1. Sonhei que escrevia um conto. Um poeta devia sonhar em versos, mas meus sonhos são sempre prosaicos.
2. Desta vez, meu inconsciente contratou Lucas Gonzaga para fazer a edição, pois era um trabalho dinâmico e certeiro na troca das imagens. Eu me via a uma mesa digna, escrevendo, caneta-tinteiro de luxo entre os dedos, aquele acetinado Mont Blanc, conhecido apenas nos freeshops da vida, enquanto as imagens da história se projetavam na parede a meu lado, nítidas à escuridão da madrugada. Nelas, havia duas pessoas, frente a frente, interagindo por meio de dispositivos amplificados. As máquinas operavam com um banco de frases de efeito, cujos tons variavam do altamente motivacional ao vituperantemente acusatório, e ambas haviam selecionado o modo retrô de comunicação.
3. Mês passado sonhei com um protagonista que tinha uma barba que crescia dez centímetros por dia.
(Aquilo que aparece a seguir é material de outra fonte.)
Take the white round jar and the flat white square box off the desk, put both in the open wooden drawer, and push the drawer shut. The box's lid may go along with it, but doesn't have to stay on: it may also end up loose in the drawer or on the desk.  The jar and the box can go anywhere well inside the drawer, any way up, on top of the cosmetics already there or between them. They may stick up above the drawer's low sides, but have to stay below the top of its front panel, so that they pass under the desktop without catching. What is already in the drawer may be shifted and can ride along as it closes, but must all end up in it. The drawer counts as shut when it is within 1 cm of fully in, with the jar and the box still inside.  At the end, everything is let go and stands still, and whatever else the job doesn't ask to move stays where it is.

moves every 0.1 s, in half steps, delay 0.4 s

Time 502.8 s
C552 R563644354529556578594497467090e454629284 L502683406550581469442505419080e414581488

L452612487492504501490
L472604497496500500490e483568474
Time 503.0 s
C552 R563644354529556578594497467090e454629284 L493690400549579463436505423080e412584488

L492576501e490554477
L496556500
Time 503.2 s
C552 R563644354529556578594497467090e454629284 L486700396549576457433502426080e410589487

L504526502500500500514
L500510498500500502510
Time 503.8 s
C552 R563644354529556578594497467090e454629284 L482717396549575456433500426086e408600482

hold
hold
No começo, lutava para apará-la, a fim de levar uma vida convencional. Com o tempo, como todos nós, cedeu ao destino, desistiu de tudo e passou a dormir como um faraó, enrolado nas próprias faixas capilares, reunindo todos os seus bens num monoambiente de fundos, seguindo a clássica e portenha maneira de se empiramidar.
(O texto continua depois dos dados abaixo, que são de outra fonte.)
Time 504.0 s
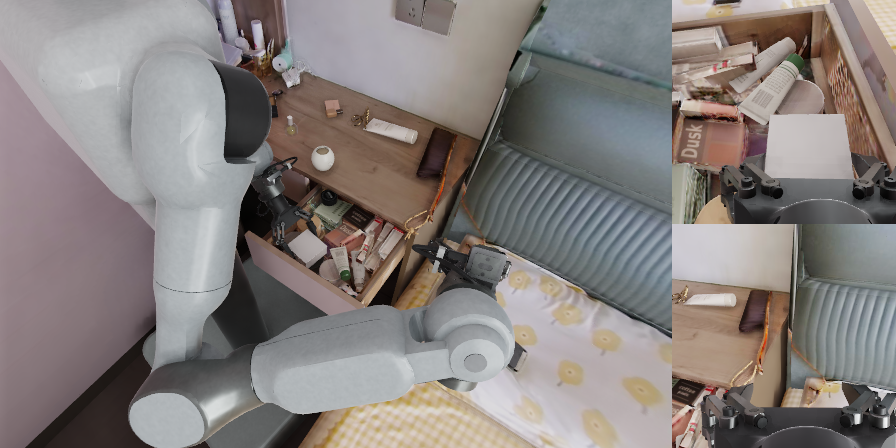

4. Volvamos ao sonho da última noite.
5. As duas criaturas, seus dispositivos, as deles-suas falas, o modo retrô.
A: Se você não vê o problema, você é parte do problema.
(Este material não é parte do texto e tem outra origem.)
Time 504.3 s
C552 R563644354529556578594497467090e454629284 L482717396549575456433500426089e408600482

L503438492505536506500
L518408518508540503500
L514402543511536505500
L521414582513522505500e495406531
B: O que não é tóxico para você, pode ser tóxico para mim. Seja gentil.
A: A gentileza é uma construção social da classe dominante.
B: O amor não é uma construção. É gratuito e superior. É energia e empatia.
A: Os isentos têm as mãos manchadas com o sangue dos inocentes.
B: Você precisa investir na positividade, na sustentabilidade do planeta.
6. Era um sonho de um conto natimorto. O realismo há muito perdeu seu charme.
7. Acordo do sonho na Capital Federal. O barulho do tráfego na General Las Heras há muito dispensa o despertador. Confiro o celular. As frases de efeito continuam ali. Fecho os olhos, mas os argentinos têm um amor às buzinas que em muito supera o nosso, se podem crer que isso seja possível. Suas sirenes não ficam atrás. Ou todo o povo está morrendo, ou são cães a ladrar por princípio, como diria Drummond.
7. Preparo o café. Dica de viagem aos meus paisanos: tragam café moído. No super, as marcas com preços amenos vêm com açúcar misturado. Abominável e inexplicável. Terminei por comprar um moedor, e o ter de triturar os grãos adicionou uma mecânica saborosa às manhãs, à paz da rotina, antes que as notícias de um país que de algum modo não fui capaz de purgar comecem a me atingir.
8. O Brasil, como no Brasil, sempre me assombra. De dia e muito mais à noite.
9. Sonhar em prosa realista ou fantástica é, de algum modo, um alívio, um remédio. Facilitam a leitura, paradoxal, de nossa condição. Mas noite dessas sonhei em prosa alegórica. Um guarda da fronteira, numa madrugada de tanta neblina que não permitia que se visse nenhum dos lados, pedia-me a palavra-chave para validar meu passaporte. Eu dizia, passaportes valem por si só, ao que ele contestava: sem o passe, nada feito.
10. Tentei todas as senhas, reais e inventadas. Nada. Horas de vapor e branca escuridão. Até que a noite e a neblina se foram dissipando. Percebi estar no meio da pampa. Ao olhar para o guarda, estava ali um espantalho.
11. Naquela manhã, nem o café me salvou.